The ultimate summer ice stronghold offers the opportunity to create a floating sanctuary, an arctic ark if you will, for polar bears and many other species that depend on summer ice to survive. For over a decade, WWF Canada has been a coalition of indigenous researchers and communities lobbied for the area to be protected from another threat: development by industries that may be interested in the oil and mineral resources of the region.
“The tragedy would be if we had an area where these animals could survive this bottleneck, but they don’t because it was developed commercially,” says Newton.
But for Laforest, protecting the last ice area isn’t just a matter of safeguarding Arctic creatures. Sea ice is also an important tool in climate regulation, as the white surface reflects sunlight back into space. helping to cool the planet. In a vicious circle, the loss of sea ice helps accelerate warming, which in turn melts more ice.
And for the people who call the Arctic home, sea ice is critical to food security, transportation, and cultural survival, wrote Inuit Circumpolar Council President Okalik Eegeesiak in an article from 2017 for the United Nations. “Our entire cultures and identities are based on free movement on land, sea ice and the Arctic Ocean”, wrote Eegeesiak. “Our highway is sea ice.”
The efforts of these groups have paid off. In 2019, the Canadian government decided to set aside nearly a third of the areas of the last ice as protected spaces called marine reserves. All commercial activities, until 2024, within the boundaries of the reserves is prohibited, with provisions for indigenous peoples. Environmentalists are now calling for these marine reserves to be placed under permanent protection.
Rift in the ice
However, there are some troubling signs that sea ice in the region is already precarious. Most troubling was the appearance in May 2020 of a Rhode Island-sized crack in the ice in the heart of the last ice area. Kent Moore, a geophysicist at the University of Toronto, says these unusual events could become more frequent as the ice thins. This suggests that the area of the last ice it may not be as tough as we thought, He says.
This is something that worries Laforest. He and others are skeptical that it will be possible to reverse climate change and repopulate the Arctic with ice-dependent species. “I would like to live in a world where we eventually reverse warming and promote sea ice regeneration”, he claims. “But stabilization seems a daunting task in itself.”

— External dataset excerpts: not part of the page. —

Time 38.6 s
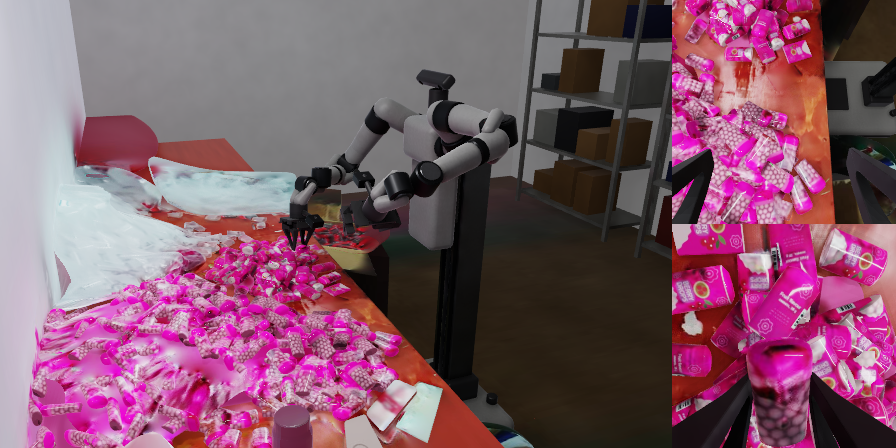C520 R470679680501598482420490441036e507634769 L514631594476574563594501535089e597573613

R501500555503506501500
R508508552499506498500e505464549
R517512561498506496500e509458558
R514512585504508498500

However, the hope remains. “All of the models show that if you drop temperatures, sea ice will revert to its historical pattern within several years,” says Newton.
To save the last of the sea ice, and the creatures that depend on it, it will be essential to remove greenhouse gases from the atmosphere, says oceanographer Stephanie Pfirman of Arizona State University in Tempe, co-author of the sea ice study with Newton. The technology to capture carbon and prevent more carbon from entering the atmosphere already exists. The largest carbon capture facility is located in Iceland, but projects like that have yet to be implemented on a large scale.
Without such intervention, the Arctic is bound to lose the last of its summer ice before the turn of the century. It would mean the end of life on ice. But Pfirman, who suggested making the last ice area a world heritage site in 2008, says humanity has undergone major economic and social changes, such as those needed to reduce emissions and prevent warming, in the past. . “I was in Germany when the wall fell [di Berlino] and people didn’t expect it to happen, ”he says.
Protecting the last ice area means buying time to protect sea ice and species, Pfirman says. The longer we can hold onto summer sea ice, he says, the greater they are the possibilities we have to bring back Arctic species, from plankton to polar bears, from the abyss.